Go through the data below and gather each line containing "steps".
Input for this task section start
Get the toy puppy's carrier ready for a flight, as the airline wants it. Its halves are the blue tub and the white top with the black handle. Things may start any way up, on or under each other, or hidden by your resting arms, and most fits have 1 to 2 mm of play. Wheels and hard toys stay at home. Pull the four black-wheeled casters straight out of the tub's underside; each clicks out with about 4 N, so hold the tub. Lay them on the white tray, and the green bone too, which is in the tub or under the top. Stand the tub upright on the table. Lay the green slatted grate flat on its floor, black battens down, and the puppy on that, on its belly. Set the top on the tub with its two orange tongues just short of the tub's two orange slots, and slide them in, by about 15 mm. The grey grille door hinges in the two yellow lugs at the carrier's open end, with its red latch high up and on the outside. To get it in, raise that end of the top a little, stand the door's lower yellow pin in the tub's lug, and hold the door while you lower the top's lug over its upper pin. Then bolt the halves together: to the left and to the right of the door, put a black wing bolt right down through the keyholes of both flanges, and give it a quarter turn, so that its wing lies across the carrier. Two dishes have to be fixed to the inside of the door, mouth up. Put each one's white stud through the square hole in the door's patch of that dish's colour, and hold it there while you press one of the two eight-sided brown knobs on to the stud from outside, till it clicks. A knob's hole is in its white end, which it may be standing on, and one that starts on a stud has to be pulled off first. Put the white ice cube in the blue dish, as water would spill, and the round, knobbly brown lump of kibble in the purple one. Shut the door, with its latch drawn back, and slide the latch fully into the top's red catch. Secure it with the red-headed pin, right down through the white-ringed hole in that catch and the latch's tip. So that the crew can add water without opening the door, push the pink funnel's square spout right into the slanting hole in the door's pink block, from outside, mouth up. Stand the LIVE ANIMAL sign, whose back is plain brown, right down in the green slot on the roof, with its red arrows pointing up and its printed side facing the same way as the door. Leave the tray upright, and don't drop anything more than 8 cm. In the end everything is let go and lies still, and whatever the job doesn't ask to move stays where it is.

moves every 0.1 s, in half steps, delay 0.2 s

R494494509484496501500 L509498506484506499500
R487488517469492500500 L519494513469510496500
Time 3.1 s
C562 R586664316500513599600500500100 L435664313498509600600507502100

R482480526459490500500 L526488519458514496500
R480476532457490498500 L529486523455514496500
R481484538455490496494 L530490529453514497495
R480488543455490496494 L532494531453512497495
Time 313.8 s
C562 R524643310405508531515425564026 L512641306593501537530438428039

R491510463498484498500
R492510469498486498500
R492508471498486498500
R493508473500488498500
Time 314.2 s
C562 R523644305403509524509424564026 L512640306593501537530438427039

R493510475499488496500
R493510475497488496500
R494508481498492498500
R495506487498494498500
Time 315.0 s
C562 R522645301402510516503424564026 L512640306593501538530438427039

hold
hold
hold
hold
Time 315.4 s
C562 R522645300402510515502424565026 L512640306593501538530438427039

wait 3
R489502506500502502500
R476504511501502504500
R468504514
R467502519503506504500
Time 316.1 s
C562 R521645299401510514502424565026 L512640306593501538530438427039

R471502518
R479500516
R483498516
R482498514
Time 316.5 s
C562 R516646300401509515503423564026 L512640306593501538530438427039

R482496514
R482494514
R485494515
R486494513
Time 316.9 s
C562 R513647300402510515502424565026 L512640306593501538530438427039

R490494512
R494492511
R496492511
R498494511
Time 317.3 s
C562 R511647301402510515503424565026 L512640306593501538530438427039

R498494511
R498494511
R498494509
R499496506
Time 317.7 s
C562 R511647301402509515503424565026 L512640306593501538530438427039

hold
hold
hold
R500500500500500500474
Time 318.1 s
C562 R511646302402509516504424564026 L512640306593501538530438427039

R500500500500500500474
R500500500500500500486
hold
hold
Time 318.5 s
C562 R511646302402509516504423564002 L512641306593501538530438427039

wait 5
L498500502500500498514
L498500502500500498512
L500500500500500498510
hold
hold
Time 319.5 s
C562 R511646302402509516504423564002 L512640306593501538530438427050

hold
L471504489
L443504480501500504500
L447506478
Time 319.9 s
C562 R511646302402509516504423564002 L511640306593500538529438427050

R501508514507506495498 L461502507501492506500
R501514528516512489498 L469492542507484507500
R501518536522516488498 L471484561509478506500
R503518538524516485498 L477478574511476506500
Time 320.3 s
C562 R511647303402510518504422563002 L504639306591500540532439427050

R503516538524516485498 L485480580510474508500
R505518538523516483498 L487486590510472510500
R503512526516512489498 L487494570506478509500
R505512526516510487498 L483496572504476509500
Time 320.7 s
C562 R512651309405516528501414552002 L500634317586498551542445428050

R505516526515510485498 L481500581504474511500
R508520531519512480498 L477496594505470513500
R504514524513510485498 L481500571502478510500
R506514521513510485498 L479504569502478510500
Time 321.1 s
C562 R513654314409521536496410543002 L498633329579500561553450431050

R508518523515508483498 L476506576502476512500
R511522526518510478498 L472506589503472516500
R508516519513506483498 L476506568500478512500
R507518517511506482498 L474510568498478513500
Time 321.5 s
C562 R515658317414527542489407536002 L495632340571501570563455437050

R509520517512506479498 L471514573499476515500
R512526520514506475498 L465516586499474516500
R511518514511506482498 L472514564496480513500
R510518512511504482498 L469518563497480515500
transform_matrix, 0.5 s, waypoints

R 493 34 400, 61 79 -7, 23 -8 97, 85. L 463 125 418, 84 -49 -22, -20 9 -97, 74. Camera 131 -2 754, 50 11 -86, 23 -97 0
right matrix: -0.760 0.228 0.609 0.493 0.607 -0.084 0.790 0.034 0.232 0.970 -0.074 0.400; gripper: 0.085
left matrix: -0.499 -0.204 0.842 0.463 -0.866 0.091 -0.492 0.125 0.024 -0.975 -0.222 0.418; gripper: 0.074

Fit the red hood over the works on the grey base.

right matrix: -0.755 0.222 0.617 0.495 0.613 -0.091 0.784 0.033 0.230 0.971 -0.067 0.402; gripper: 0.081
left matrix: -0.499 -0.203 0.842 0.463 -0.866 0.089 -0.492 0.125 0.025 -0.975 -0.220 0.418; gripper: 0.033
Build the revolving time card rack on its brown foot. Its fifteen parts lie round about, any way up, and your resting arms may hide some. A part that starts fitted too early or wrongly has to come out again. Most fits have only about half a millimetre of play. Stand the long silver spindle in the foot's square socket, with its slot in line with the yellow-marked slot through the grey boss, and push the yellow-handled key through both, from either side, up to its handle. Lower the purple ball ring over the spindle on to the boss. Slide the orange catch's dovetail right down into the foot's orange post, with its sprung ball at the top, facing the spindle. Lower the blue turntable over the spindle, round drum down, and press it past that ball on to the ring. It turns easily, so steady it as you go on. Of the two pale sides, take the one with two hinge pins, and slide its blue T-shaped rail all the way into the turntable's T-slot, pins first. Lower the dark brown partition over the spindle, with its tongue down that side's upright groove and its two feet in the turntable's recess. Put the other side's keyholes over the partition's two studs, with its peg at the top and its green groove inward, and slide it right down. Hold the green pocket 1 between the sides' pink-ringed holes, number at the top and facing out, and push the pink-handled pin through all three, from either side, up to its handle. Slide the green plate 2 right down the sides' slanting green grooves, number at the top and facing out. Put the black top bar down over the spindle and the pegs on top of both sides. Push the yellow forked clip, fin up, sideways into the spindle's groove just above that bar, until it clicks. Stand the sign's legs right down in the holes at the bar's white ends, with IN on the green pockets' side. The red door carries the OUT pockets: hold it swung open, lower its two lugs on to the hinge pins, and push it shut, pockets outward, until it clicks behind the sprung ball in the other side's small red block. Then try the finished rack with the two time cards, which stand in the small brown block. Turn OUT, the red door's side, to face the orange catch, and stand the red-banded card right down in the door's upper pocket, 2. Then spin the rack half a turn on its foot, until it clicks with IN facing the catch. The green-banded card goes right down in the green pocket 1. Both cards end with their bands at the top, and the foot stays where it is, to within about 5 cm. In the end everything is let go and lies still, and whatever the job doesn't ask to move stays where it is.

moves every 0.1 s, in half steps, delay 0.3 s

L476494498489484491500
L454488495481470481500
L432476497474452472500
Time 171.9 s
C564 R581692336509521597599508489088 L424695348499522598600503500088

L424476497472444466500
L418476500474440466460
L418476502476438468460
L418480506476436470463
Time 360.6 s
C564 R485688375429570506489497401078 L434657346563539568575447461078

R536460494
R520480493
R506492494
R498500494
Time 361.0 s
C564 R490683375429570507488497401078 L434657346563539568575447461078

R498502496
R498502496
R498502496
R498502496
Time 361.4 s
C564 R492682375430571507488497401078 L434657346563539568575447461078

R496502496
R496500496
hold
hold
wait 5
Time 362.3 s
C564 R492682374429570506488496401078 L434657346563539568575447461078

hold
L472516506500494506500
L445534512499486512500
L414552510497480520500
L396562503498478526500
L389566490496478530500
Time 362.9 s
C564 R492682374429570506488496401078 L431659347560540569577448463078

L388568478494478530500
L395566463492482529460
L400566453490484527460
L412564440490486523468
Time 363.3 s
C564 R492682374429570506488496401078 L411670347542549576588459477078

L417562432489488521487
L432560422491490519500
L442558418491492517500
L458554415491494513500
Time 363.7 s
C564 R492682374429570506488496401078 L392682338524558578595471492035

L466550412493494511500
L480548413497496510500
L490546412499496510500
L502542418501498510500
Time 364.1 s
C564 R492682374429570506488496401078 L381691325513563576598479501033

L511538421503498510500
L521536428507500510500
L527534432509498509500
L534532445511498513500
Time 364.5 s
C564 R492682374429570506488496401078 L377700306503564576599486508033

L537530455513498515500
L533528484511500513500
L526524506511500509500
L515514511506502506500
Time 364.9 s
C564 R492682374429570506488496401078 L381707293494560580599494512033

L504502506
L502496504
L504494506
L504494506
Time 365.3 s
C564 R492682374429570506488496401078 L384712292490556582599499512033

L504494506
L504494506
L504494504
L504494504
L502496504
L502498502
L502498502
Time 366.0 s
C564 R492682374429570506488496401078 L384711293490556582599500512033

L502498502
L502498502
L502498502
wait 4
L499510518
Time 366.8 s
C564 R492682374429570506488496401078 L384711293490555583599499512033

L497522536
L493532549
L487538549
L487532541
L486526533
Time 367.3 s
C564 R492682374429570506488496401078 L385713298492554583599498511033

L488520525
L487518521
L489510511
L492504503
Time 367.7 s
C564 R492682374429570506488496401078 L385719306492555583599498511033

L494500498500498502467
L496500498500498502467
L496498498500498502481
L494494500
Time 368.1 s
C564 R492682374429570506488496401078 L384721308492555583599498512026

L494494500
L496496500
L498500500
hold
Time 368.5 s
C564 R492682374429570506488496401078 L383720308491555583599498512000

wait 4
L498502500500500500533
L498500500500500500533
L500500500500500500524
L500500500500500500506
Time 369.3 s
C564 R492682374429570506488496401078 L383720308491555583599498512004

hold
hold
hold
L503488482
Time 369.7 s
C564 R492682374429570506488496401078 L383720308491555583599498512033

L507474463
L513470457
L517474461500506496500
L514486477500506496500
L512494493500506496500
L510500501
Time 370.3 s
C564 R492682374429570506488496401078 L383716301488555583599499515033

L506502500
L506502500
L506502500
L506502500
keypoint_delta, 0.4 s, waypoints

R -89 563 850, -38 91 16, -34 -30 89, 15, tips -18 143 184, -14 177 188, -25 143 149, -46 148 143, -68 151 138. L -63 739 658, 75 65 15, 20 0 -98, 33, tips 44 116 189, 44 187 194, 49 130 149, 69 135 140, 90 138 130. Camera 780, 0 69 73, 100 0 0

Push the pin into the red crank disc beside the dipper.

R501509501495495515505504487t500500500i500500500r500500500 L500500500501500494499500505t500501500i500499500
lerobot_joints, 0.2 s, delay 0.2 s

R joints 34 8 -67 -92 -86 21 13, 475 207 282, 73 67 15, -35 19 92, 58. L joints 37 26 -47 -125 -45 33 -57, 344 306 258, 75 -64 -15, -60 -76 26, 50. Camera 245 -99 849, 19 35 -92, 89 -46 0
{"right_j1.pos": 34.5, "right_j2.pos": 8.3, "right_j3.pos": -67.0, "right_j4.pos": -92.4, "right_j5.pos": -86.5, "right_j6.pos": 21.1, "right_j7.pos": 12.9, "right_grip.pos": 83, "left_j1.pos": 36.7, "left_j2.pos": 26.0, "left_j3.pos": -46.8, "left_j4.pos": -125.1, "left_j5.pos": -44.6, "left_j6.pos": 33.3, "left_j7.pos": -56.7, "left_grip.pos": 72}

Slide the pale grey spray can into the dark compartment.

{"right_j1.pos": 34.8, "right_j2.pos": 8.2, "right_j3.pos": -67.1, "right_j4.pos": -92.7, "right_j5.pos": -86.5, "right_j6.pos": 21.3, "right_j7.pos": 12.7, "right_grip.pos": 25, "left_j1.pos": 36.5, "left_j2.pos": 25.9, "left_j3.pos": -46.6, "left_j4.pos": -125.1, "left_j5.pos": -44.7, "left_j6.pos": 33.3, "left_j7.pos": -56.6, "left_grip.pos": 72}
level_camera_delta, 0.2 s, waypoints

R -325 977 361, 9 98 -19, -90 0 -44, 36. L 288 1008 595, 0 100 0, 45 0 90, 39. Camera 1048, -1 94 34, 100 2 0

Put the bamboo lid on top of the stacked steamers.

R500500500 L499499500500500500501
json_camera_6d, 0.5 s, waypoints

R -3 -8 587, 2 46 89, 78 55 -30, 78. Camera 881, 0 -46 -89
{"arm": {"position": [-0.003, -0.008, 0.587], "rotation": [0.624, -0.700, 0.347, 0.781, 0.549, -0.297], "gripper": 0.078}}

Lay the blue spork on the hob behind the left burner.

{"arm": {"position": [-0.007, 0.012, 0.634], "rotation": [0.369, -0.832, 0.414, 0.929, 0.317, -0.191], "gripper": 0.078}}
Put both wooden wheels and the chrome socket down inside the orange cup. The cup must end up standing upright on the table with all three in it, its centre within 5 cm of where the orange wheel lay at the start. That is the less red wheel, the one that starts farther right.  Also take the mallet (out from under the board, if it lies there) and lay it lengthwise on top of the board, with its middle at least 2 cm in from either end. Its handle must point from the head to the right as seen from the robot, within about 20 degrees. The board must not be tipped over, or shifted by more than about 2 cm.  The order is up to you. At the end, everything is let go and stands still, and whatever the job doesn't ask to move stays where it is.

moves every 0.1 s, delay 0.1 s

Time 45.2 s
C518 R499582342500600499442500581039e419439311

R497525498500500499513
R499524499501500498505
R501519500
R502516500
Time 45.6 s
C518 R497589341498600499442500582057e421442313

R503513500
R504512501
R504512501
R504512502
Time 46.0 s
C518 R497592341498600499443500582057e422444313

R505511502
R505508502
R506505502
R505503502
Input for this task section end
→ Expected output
moves every 0.1 s, in half steps, delay 0.2 s
moves every 0.1 s, in half steps, delay 0.3 s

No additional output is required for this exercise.